Peter Murphy interview
Exquisite Corpses: Joining the blackened dots of goth

Clash tracks the winding path of goth through the eyes of the genre’s ‘marvelous’ and genius godfather, Peter Murphy. The bats have left the bell tower…


‘Bela Lugosi’s Dead’ - August 1979.
The Bauhaus debut single and first ever ‘Goth’ song is set upon the world. Straight from Northampton.

“It made me an icon, not like Muhammed Ali or one of those! But yes, an icon. ‘Bela Lugosi’ was a set of four demos we were knocking out in rehearsals. It was the first ever vocal I had done live, it just had this thing…we all had it. All the other bands around were just doing bad covers but we were these 17th century things, truly a band of equal measures.”


The baritone vocal style becomes a standard of the movement, remaining an influence on many today. The wail of the crypt is defined.

“If there is one singer I don’t mind being compared to it’s Ian Curtis. Joy Division and the Bauhaus were parallel bands - we had this Midlands/northern thing; we ignored each other but were conscious of one another also. We were more art house, beautiful monsters.”


Not to be pigeonholed by their origins, goth becomes eager to strike out in their own unusual way.

“Bowie was brilliant. He captured a whole generation, even those in small towns, the androgyny and asexuality he had. He looked the part, he walked around and you just went, ‘what the fuck was that?’ Yet we covered the uncoverable song, the sacrosanct song, ‘Ziggy Stardust’, and we fucking bettered it. We were the band, we WERE the fans; it was controversial and I bet he hated it. It was too close.”


1983; goth had become a fully-fledged subculture. Bands like Siouxsie And The Banshees and The Cure cemented the look. A thousand hair spray cans meet their demise.

“Once we had been and gone I certainly noticed this bloke [Robert Smith] in this pale and interesting band, no image thing, have high black hair and lippy smeared on his face. I was like, ‘oh yeah?’; a wink in my eye. Bands took one aspect of what we did and just helped cement that into the consciousness and that made you a bit egocentric.”


The darkness spreads Stateside, with Nine Inch Nails and co. popularising the genre in the ’90s. Goth becomes a more visceral affair.

“I first met Trent [Reznor, NIN] back in 1990 around the time of ‘Pretty Hate Machine’. He is a man of few words - laser focused but always courteous and a gentleman. He was using machines and drum loops and live it was like a hammer blow. I thought Marilyn Manson was a bit too kitsch to capture the mood. What was that all about? It is a bit Hollywood. I think Trent stands alone. I love Trent, he worked very hard and got big. Now I’m like, ‘Hello Trent, how are you doing? Look at your hair, aren’t you lovely!’ You have to be marvelous for them.”

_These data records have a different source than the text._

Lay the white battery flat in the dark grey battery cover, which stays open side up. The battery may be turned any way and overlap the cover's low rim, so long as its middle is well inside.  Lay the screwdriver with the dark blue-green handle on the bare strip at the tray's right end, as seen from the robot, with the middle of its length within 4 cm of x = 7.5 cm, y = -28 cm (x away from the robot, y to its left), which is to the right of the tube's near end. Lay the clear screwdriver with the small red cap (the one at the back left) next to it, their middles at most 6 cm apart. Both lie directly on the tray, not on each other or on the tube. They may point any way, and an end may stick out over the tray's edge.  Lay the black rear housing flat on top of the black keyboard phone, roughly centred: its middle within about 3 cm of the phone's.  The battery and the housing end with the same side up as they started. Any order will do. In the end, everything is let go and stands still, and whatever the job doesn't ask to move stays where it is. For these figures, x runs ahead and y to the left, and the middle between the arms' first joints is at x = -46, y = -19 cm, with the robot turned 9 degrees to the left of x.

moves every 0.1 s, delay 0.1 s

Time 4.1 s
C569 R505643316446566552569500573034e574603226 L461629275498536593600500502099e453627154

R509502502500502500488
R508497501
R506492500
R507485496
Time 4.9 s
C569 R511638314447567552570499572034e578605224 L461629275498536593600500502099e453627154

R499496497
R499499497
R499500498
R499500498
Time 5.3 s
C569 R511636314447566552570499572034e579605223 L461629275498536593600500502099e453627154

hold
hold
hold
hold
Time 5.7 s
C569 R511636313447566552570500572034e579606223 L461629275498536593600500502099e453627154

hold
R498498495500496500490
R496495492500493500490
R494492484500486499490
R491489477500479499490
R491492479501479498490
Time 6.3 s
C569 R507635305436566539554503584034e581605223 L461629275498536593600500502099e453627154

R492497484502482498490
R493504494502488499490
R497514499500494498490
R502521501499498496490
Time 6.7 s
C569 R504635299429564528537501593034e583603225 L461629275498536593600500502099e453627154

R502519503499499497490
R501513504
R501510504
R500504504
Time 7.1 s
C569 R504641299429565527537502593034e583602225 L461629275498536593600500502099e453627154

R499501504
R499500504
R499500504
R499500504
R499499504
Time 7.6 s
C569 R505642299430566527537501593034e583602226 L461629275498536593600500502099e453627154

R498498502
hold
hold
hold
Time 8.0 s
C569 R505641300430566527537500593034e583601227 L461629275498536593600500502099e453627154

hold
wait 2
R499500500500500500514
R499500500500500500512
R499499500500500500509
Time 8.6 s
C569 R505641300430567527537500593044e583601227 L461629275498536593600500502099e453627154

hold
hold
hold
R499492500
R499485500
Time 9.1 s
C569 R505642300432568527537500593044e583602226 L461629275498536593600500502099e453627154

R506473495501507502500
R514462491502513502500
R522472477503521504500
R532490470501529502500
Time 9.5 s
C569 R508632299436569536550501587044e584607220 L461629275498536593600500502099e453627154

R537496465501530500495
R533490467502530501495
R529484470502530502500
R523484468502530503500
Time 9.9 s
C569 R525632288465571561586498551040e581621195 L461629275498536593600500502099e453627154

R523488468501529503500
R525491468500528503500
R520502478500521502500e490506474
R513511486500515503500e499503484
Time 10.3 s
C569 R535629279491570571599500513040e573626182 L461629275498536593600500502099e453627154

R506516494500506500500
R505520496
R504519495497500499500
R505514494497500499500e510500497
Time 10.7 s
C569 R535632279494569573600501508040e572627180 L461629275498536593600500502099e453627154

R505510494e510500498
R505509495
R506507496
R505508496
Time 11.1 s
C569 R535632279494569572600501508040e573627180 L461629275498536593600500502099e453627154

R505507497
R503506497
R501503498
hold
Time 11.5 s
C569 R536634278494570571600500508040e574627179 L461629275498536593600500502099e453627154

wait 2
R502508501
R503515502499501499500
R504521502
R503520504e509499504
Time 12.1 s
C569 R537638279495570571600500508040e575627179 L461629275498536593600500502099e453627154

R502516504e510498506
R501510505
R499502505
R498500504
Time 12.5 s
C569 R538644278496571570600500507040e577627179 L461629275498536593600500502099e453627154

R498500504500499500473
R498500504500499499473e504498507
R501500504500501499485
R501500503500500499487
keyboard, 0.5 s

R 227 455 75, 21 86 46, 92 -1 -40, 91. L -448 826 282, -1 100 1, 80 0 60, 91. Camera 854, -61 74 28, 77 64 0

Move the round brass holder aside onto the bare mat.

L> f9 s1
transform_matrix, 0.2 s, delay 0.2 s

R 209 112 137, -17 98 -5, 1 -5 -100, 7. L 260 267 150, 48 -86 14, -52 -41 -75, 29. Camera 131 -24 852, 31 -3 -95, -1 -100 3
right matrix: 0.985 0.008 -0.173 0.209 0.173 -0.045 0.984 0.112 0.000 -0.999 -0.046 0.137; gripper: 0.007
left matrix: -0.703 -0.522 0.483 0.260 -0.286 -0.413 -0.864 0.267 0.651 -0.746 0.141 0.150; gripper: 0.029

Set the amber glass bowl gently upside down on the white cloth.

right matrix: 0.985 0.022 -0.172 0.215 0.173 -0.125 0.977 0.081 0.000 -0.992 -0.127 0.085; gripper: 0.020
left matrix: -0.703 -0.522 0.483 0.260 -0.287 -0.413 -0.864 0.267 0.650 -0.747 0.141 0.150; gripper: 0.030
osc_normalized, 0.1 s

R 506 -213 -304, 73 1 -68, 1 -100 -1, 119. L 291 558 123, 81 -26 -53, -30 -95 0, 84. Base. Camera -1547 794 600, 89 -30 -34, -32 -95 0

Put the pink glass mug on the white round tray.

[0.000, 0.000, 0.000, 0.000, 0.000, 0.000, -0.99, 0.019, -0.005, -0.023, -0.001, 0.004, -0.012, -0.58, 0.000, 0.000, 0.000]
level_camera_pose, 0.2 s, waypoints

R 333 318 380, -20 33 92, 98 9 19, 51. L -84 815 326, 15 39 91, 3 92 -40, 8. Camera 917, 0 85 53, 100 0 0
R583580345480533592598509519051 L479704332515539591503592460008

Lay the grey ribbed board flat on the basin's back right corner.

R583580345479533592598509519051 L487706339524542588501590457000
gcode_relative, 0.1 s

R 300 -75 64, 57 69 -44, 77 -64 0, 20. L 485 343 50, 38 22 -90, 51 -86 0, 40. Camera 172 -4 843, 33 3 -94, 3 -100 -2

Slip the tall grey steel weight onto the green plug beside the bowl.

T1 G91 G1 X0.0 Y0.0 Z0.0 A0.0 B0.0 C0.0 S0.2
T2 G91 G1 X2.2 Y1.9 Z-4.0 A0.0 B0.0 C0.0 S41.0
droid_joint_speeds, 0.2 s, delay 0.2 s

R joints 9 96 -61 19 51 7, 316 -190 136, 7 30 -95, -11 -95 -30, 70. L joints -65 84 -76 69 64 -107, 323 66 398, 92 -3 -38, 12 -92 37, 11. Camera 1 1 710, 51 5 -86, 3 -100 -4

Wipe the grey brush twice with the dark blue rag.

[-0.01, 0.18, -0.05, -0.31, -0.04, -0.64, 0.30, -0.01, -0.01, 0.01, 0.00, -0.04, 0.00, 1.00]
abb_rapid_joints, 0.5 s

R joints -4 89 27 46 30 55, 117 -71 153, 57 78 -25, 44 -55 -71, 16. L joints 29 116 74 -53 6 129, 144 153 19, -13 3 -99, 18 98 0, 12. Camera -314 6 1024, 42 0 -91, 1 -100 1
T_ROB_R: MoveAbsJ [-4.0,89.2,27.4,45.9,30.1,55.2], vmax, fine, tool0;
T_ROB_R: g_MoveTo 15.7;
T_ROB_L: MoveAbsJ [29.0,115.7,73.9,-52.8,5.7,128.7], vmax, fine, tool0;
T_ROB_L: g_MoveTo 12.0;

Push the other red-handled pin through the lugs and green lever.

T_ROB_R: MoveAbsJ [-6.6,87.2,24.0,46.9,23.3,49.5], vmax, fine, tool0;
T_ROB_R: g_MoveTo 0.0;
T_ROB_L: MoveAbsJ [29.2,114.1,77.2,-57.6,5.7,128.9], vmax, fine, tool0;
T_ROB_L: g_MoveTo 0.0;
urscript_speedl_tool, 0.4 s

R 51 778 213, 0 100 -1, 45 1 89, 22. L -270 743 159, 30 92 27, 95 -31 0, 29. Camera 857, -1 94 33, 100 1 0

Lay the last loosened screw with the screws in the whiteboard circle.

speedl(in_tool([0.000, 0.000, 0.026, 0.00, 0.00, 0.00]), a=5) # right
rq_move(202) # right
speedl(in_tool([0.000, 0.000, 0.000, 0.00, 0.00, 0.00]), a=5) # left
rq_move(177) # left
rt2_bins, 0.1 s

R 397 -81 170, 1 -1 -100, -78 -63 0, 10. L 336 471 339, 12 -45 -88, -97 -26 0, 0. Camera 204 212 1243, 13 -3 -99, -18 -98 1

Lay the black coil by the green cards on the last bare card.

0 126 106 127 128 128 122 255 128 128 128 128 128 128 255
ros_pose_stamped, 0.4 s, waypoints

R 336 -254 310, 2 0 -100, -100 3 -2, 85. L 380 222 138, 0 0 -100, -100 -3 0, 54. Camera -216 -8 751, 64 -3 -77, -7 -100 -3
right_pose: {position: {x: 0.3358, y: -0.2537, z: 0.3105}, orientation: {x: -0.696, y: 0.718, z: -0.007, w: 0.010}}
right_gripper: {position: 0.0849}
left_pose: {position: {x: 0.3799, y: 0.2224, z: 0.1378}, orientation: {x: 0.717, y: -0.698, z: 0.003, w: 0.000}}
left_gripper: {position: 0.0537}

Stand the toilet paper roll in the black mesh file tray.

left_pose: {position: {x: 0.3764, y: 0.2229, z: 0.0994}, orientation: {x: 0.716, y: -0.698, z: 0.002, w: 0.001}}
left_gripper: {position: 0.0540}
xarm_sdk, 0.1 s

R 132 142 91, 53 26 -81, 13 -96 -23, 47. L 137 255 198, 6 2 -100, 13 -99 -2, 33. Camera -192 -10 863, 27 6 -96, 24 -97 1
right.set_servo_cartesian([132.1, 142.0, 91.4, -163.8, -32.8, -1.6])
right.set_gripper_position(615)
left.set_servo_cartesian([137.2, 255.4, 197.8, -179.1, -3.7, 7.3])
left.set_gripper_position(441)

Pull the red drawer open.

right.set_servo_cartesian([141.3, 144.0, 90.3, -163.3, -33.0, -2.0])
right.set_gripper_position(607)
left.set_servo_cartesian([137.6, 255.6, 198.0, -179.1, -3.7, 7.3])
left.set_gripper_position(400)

Nearly thirty years from ‘Bela Lugosi’’s release and The Horrors gain attention with tracks such as ‘Jack The Ripper’. The horror imagery in an indie-dominated scene turned heads.

“They’re kind of cashing in a bit. Like that Sweeney Todd director [Tim Burton]. Readying to go on stage with NIN in 2009 I was doing a sound check with Trent while these black spider kids, The Horrors, were hanging around backstage. Afterwards the singer came over and asked if I was Trent’s warm-up vocalist! I told him I was a bum Trent knows, the guy walked away nonplussed. After the show he came up and said, ‘I really apologise’. It was great!


Goth lives three decades on. Its figureheads continue to rage against the night, now as icons.

“The tags. I think it’s been great but it can be limiting. It doesn’t matter, as long as people turn around and keep looking I’ll take care of it from there on! The Horrors were nice kids and good luck to them. People in the media, can be like, ‘what are you doing now?’ What do you mean, what am I doing now? I’m here!”

Peter Murphy’s new album ‘Ninth’ is out now.